Interesting you're showing 15% - 16%, and the LLM technique showed 15%.*

(To your point, one of those measures isn't including gigabytes of LLM in its size savings, as if it's part of the .exe size instead.)

* EDIT to link to discussion further down: https://news.ycombinator.com/item?id=40245530


> Interesting you're showing 15% - 16%, and the LLM technique showed 15%.*

Yeah. But I don't think it's hinting at any fundamental theoretical limit.

Both the LLM and my examples were trained on data including the full text of Alice in Wonderland, which we're "compressing". Probably many copies of it, for the LLM. In theory they should both be able to reach 0% (or very close).

So both the blog post and my examples are a bit silly— Like "losslessly compressing" an image by diffing it with a lossy JPEG, then claiming a higher compression ratio than PNG/JPXL because the compression program is a 1TB binary that bundles Sloot-style blurry copies of every known image.

In fact, by just adding `--maxdict=1MB` to my first example, `zstd -D` gets down to 13.5%. Probably lower with further tweaking. And adding an explicit `cat text.txt >> FullTextsSample.txt` brings `zstd --patch-from` down to… Uh. 0.02%. 40 bytes total. …And probably around a third of that is headers and checksum… So… Yeah. A bit silly.

I think a better comparison should probably:

- Have a clean separation between training data, and data to be compressed. Usually the compressed data should be similar to, but not included in, the training data.
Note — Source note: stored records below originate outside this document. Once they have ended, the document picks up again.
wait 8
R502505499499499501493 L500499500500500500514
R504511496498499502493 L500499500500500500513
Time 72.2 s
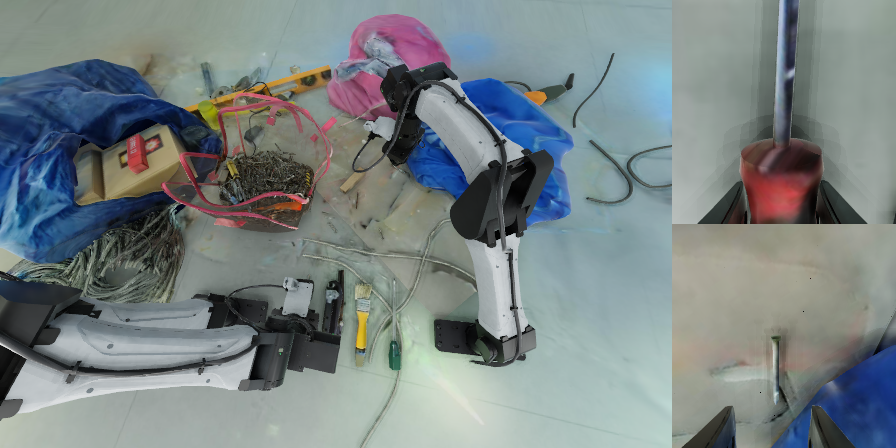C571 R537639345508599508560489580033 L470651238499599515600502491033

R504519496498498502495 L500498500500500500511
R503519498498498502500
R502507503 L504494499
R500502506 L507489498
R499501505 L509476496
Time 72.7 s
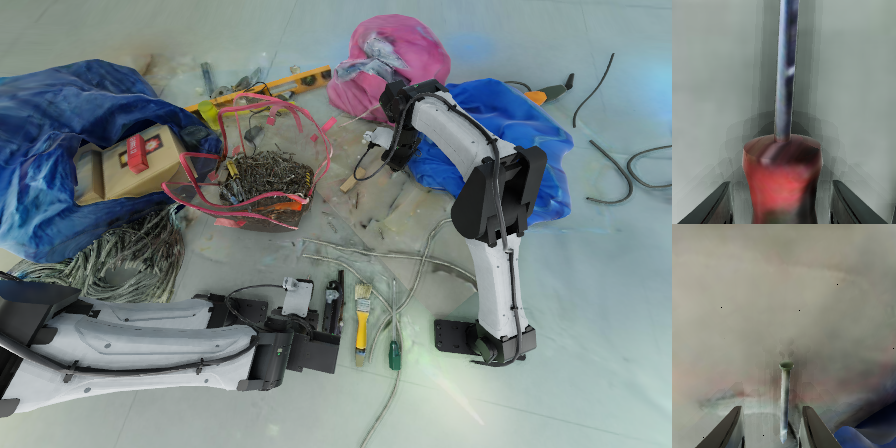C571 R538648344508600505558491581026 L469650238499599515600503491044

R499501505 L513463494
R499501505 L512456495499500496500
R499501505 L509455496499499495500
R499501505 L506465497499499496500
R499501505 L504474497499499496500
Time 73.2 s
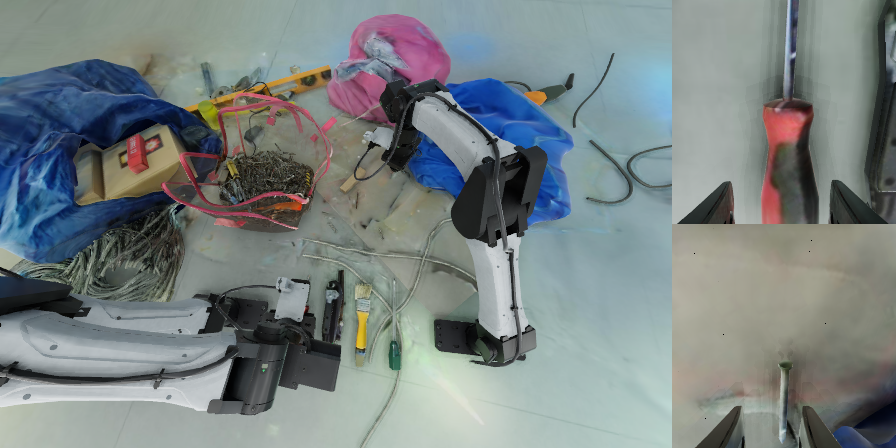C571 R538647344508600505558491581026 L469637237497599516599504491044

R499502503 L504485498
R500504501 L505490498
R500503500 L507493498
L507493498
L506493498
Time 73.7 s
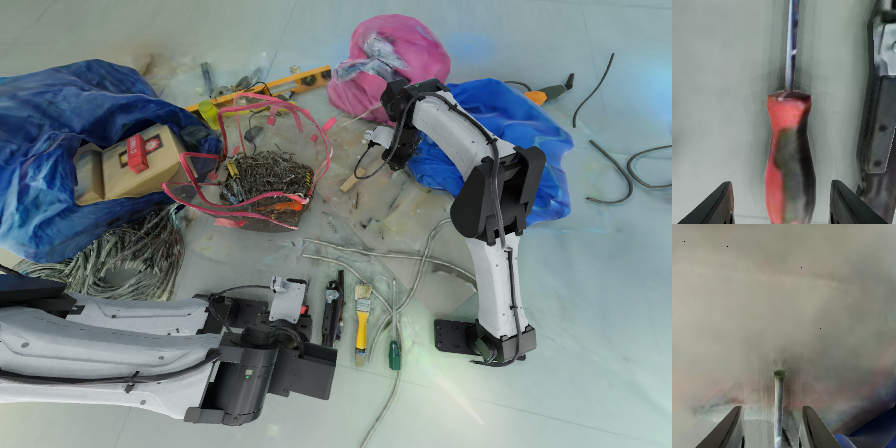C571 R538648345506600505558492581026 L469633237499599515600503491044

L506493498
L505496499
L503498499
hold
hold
- Use the same training data for both the LLM and conventional compressor.

- Include the dictionary/model size. And compare methods at the same dictionary/model size.

Also, as an aside, the method in the blog post could probably also get smaller by storing token probability ranks for most of its current explicit letters.


I am so glad I read your comment, so faschinating!